Although Everett proposed his “Many Worlds” idea long before the advent of quantum computers, it can shed some helpful light on them. According to the Many Worlds idea, when a quantum computer is given a problem, it splits into multiple versions of itself, each living in a separate reality. This is why the boy’s quantum personal computer at the start of this chapter split into so many copies. Each version of the computer works on a strand of the problem, and the strands are brought together by interference. In Everett’s picture, therefore, interference has a very special significance. It is the all-important
bridge
between separate universes, the means by which they interact and influence each other.

Everett had no idea
where
all the parallel universes were located. And, frankly, nor do the modern-day proponents of the Many Worlds idea. As Douglas Adams wryly observed in
The Hitchhiker’s Guide to
the Galaxy:
“There are two things you should remember when dealing with parallel universes. One, they’re not really parallel, and two, they’re not really universes!”

Despite such puzzles, half a century after Everett proposed the Many Worlds idea, it is undergoing an upsurge in popularity.
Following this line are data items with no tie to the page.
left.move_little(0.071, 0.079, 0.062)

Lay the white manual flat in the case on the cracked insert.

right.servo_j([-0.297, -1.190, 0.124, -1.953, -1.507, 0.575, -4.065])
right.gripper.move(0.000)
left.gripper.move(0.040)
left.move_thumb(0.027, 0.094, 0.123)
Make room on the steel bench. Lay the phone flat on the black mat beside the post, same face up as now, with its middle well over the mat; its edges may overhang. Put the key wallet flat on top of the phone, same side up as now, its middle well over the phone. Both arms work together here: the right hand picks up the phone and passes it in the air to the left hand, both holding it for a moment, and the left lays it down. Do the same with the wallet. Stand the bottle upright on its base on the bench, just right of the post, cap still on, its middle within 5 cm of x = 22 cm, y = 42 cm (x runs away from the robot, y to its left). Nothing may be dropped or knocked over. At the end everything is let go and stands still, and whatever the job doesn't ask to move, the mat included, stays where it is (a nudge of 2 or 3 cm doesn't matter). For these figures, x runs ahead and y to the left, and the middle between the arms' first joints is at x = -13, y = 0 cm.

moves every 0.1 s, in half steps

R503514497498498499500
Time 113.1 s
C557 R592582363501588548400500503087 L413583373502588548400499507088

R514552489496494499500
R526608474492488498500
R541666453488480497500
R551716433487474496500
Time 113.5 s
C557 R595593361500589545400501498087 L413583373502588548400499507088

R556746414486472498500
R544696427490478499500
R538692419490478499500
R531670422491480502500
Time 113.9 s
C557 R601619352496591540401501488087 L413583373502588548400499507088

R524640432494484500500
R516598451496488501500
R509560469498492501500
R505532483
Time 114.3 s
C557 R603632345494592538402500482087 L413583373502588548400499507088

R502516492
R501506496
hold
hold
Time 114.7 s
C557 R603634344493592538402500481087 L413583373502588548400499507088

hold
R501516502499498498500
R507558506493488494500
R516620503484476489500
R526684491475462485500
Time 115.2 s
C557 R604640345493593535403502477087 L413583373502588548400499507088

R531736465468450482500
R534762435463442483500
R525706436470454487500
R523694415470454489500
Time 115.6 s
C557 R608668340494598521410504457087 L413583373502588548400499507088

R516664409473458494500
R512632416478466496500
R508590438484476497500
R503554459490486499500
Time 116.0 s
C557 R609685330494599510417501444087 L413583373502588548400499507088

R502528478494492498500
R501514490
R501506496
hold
An increasing number of physicists, most notably David Deutsch of the University of Oxford, are taking it seriously. “The quantum theory of parallel universes is not some troublesome, optional interpretation emerging from arcane theoretical considerations,” says Deutsch in his book,
The Fabric of Reality
. “It is the explanation—the only one that is tenable—of a remarkable and counterintuitive reality.”

If you go along with Deutsch—and the Many Worlds idea predicts exactly the same outcome for every conceivable experiment as
more conventional interpretations of quantum theory—then quantum computers are something radically new under the Sun. They are the very first machines humans have ever built that exploit the resources of multiple realities. Even if you do not believe the Many Worlds idea, it still provides a simple and intuitive way of imagining what is going on in the mysterious quantum world. For instance, in the double slit experiment, it is not necessary to imagine a single photon going through both slits simultaneously and interfering with itself. Instead, a photon going through one slit interferes with another photon going through the other slit. What other photon, you may ask? A photon in a neighbouring universe, of course!